I spoke to Bucks County District Attorney Matt Weintraub about this, and he said it was a matter of there not being enough resources. But the problem also has to do with the way the system is set up in Pennsylvania. A person with a mental illness who doesn’t want treatment can’t really be forced to get treatment unless they’re deemed to be a threat to themselves or others. And this is something that’s designed to protect people from being committed or institutionalized unfairly. But one effect of it is that it also often means that a person with mental illness is only getting treatment after or during a time when they’ve been arrested for some crime and possibly put in jail.

On the law that could direct people with mental illness to treatment earlier — but doesn’t 

In 2018, the state Legislature passed a law that would allow for something called assisted outpatient treatment. It was signed by the governor and everything. So assisted outpatient treatment would allow a team to work with a judge and the person who is averse to treatment and it would change the standard for involuntary commitment. So for that, instead of proving that a person has to be a danger to themselves or others, you only have to show that they’re in urgent need of care and that they’re unequipped or unable to take care of themselves and that this is having a detrimental effect on them. That can’t lead them to any type of jail time or commitment in an institution. But what it can do is get that person help in a way that’s completely divorced from the criminal justice system and completely removed from police.

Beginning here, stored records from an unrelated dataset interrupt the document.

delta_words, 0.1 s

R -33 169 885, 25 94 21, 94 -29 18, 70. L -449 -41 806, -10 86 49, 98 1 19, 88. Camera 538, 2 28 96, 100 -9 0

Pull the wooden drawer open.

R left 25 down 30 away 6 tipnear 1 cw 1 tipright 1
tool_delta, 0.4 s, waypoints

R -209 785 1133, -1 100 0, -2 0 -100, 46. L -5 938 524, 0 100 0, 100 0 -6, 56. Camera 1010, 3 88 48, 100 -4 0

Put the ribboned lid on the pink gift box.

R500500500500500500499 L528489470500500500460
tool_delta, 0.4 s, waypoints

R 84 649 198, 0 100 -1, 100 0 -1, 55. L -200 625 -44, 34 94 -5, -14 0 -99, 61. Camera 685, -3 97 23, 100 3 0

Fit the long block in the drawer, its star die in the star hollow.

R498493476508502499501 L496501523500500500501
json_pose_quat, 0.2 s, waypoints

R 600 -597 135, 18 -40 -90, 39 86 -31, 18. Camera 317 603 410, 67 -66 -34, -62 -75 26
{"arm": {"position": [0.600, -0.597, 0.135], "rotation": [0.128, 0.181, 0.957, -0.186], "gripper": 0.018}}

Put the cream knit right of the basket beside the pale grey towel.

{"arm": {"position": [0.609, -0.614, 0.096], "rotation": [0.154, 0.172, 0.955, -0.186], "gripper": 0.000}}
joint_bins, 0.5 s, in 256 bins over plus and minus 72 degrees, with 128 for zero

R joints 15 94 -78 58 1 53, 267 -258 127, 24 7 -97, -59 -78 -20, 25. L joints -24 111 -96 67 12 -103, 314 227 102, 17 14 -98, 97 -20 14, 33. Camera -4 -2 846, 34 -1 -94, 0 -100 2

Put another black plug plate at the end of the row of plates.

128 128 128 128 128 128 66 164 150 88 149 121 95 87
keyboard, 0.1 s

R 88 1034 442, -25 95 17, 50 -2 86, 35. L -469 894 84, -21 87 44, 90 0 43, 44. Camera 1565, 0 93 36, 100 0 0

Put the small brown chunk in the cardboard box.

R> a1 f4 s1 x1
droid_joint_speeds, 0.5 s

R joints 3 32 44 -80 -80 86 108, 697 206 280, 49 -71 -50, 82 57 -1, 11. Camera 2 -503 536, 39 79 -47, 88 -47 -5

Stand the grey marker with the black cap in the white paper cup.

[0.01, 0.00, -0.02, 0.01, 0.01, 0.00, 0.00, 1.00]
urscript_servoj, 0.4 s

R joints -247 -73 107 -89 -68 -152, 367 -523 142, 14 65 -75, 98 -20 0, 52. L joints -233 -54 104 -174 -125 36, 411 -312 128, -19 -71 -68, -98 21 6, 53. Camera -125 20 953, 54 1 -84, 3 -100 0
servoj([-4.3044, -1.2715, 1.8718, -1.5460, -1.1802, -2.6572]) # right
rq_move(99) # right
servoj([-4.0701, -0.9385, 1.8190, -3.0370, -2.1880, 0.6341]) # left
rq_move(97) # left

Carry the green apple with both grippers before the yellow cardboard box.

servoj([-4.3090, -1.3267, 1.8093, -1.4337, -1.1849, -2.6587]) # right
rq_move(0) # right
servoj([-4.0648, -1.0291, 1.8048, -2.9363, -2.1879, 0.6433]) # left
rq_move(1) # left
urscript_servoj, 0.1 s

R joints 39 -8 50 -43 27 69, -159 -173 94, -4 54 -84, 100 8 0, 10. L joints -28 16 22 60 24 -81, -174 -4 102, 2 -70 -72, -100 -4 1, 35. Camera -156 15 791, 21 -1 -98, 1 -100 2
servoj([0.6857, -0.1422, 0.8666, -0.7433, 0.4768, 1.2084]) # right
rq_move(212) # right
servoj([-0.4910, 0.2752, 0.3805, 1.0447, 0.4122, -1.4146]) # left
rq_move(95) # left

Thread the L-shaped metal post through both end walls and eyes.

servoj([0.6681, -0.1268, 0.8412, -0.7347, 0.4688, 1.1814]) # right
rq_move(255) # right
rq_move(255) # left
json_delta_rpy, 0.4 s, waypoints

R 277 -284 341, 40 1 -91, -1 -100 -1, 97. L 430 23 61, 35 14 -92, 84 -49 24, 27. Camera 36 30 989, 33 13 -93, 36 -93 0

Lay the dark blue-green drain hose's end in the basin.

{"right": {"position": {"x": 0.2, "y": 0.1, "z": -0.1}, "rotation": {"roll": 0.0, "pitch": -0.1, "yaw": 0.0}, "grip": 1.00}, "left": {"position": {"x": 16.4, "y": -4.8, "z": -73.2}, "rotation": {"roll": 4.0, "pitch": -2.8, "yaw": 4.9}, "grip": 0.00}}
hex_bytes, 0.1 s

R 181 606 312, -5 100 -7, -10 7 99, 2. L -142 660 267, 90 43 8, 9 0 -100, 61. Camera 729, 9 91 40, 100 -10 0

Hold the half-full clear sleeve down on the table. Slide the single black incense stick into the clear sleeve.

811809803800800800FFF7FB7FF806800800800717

So the law exists and is on the books, but the mental health programs are actually administered by the counties and none of the counties have made any effort to use this program. And it’s possible that some counties are are seeking more funding before they implement any more programs. And look, I get that because [mental health] funding has been completely flat in Pennsylvania for a long time and … eight years ago was decreased by $84 million a year. So I think the counties are stretched pretty thin when it comes to funding.

John Snook, director of the Treatment Advocacy Center in Virginia, on putting people with mental illness in jail

If you started with “What just doesn’t work? What’s the worst way we could do this, to provide someone [with mental illness] care?” it would be a jail. What we know is that when someone with a mental illness goes into a jail, they’re very much less likely to get the treatment they need. We did a survey a few years ago with sheriffs all over the country and sheriffs said this plainly. They said we don’t have enough training, we don’t have enough resources for people with mental illness and the reality is what happened is a person is much more likely to come out of jail sicker than when they went in.